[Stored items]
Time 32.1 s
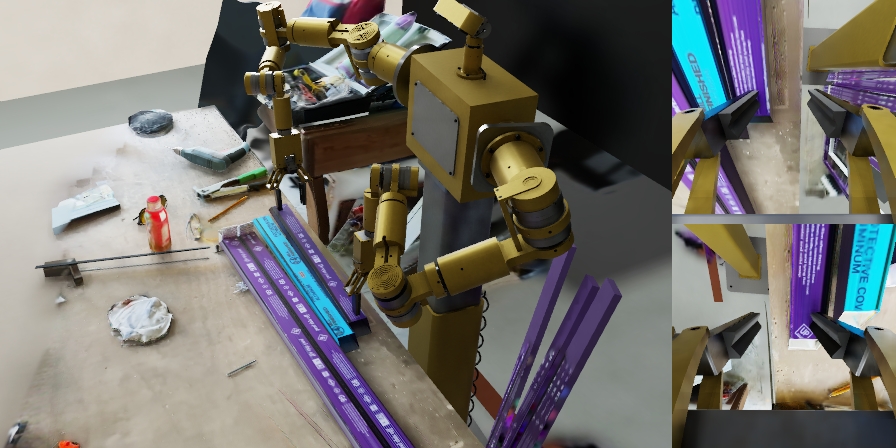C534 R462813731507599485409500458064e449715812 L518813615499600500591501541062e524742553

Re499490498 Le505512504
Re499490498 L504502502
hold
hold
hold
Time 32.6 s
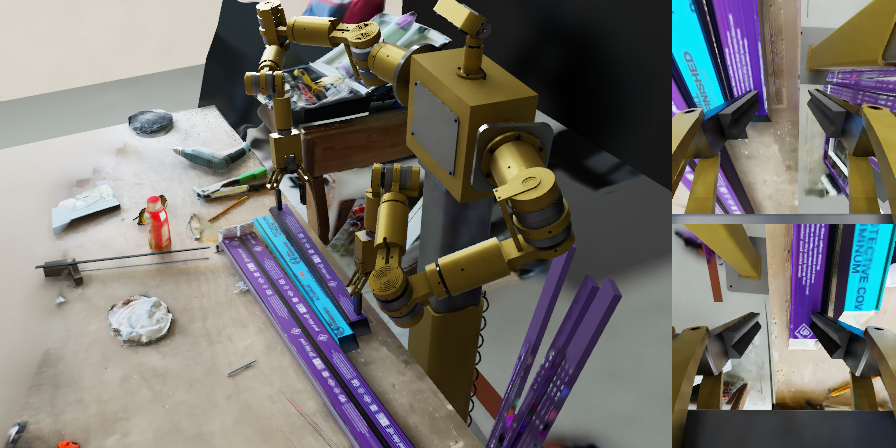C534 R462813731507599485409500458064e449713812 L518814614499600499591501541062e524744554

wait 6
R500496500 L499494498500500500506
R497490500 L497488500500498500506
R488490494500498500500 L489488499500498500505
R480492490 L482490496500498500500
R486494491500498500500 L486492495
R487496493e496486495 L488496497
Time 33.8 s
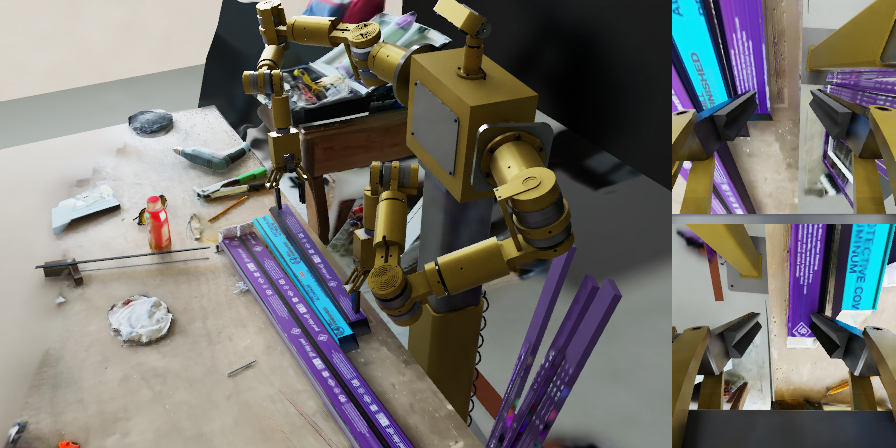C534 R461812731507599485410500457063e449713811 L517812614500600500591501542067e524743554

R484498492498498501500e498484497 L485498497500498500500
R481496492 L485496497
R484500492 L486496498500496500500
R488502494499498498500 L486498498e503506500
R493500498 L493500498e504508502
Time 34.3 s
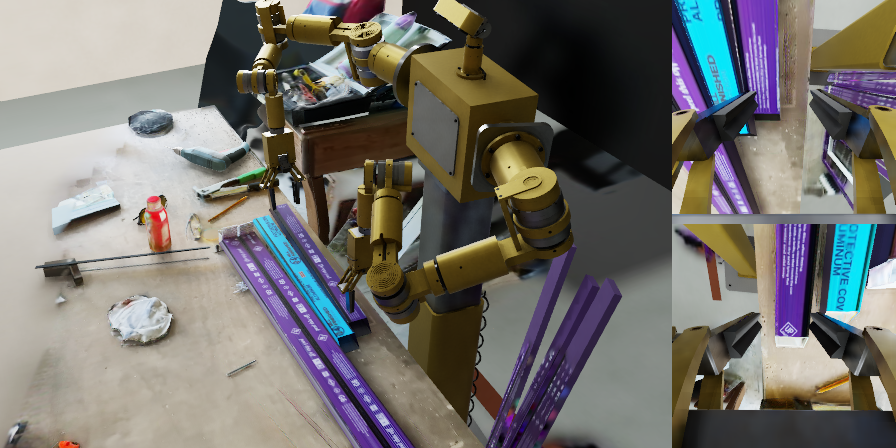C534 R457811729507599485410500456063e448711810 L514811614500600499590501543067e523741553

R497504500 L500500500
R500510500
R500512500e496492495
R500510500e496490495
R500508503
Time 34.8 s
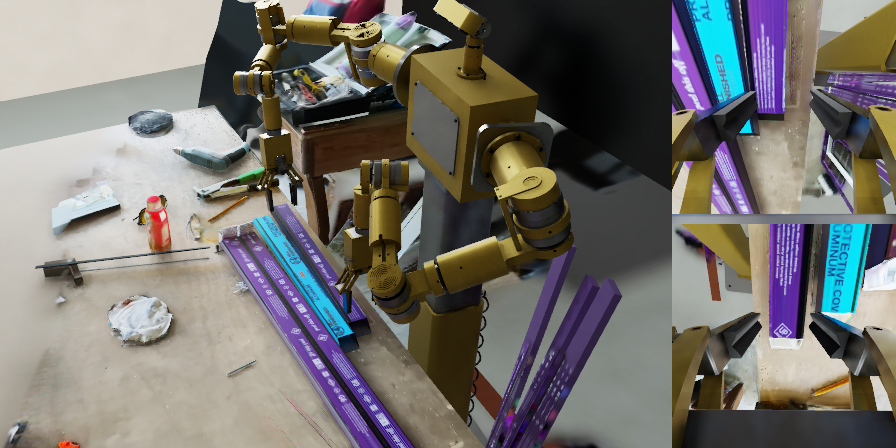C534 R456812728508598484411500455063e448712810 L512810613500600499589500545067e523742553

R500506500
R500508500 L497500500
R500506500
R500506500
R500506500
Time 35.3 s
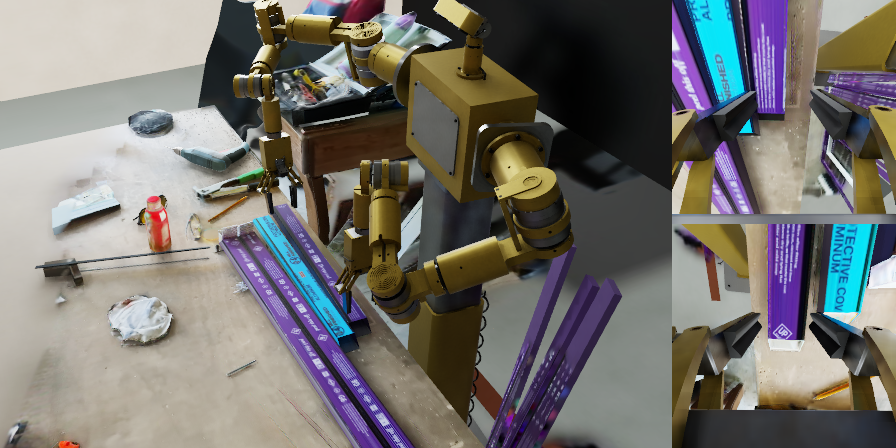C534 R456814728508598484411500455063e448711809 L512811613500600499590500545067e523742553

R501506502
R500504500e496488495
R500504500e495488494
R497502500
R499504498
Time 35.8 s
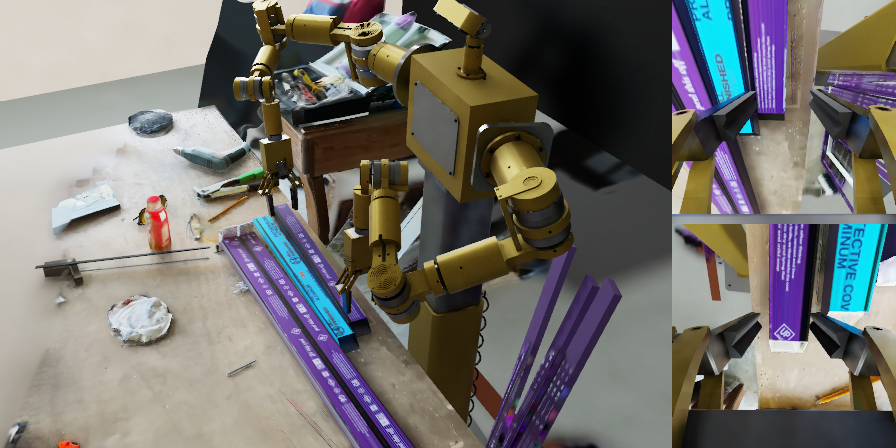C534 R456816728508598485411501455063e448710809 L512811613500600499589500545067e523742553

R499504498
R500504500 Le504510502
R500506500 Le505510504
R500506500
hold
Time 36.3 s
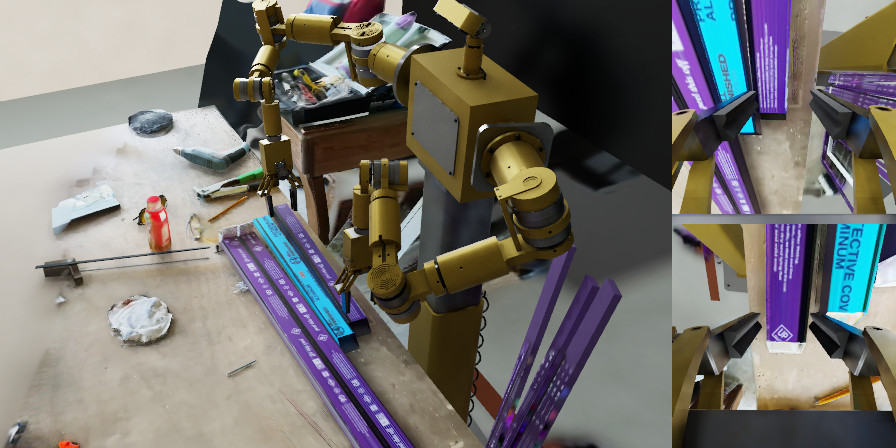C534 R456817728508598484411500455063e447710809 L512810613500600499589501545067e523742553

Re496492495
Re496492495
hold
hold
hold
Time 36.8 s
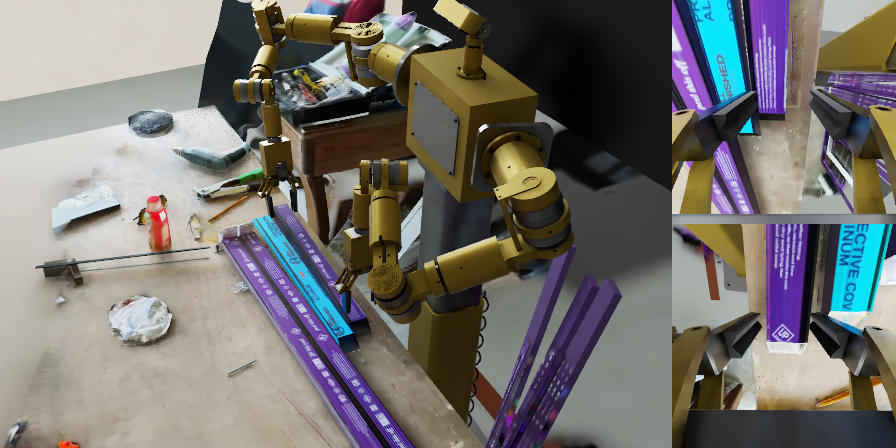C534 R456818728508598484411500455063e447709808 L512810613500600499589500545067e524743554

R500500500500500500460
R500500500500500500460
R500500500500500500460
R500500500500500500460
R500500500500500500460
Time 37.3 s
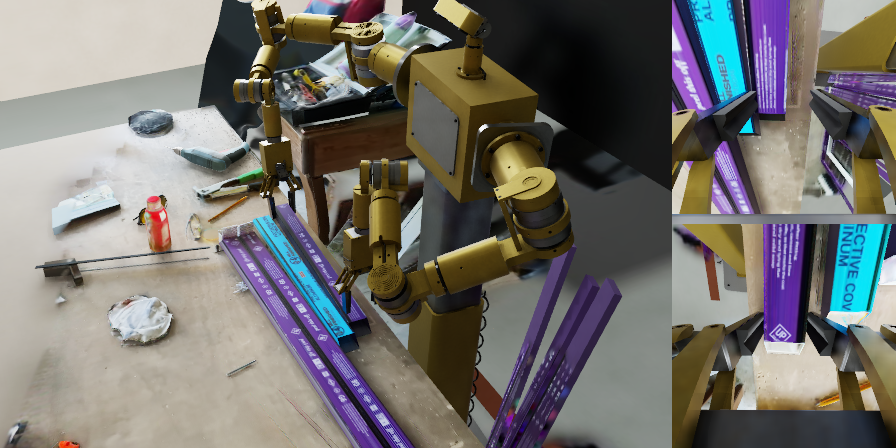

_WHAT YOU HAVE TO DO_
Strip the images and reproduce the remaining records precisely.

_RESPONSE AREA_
Time 32.1 s
C534 R462813731507599485409500458064e449715812 L518813615499600500591501541062e524742553

Re499490498 Le505512504
Re499490498 L504502502
hold
hold
hold
Time 32.6 s
C534 R462813731507599485409500458064e449713812 L518814614499600499591501541062e524744554

wait 6
R500496500 L499494498500500500506
R497490500 L497488500500498500506
R488490494500498500500 L489488499500498500505
R480492490 L482490496500498500500
R486494491500498500500 L486492495
R487496493e496486495 L488496497
Time 33.8 s
C534 R461812731507599485410500457063e449713811 L517812614500600500591501542067e524743554

R484498492498498501500e498484497 L485498497500498500500
R481496492 L485496497
R484500492 L486496498500496500500
R488502494499498498500 L486498498e503506500
R493500498 L493500498e504508502
Time 34.3 s
C534 R457811729507599485410500456063e448711810 L514811614500600499590501543067e523741553

R497504500 L500500500
R500510500
R500512500e496492495
R500510500e496490495
R500508503
Time 34.8 s
C534 R456812728508598484411500455063e448712810 L512810613500600499589500545067e523742553

R500506500
R500508500 L497500500
R500506500
R500506500
R500506500
Time 35.3 s
C534 R456814728508598484411500455063e448711809 L512811613500600499590500545067e523742553

R501506502
R500504500e496488495
R500504500e495488494
R497502500
R499504498
Time 35.8 s
C534 R456816728508598485411501455063e448710809 L512811613500600499589500545067e523742553

R499504498
R500504500 Le504510502
R500506500 Le505510504
R500506500
hold
Time 36.3 s
C534 R456817728508598484411500455063e447710809 L512810613500600499589501545067e523742553

Re496492495
Re496492495
hold
hold
hold
Time 36.8 s
C534 R456818728508598484411500455063e447709808 L512810613500600499589500545067e524743554

R500500500500500500460
R500500500500500500460
R500500500500500500460
R500500500500500500460
R500500500500500500460
Time 37.3 s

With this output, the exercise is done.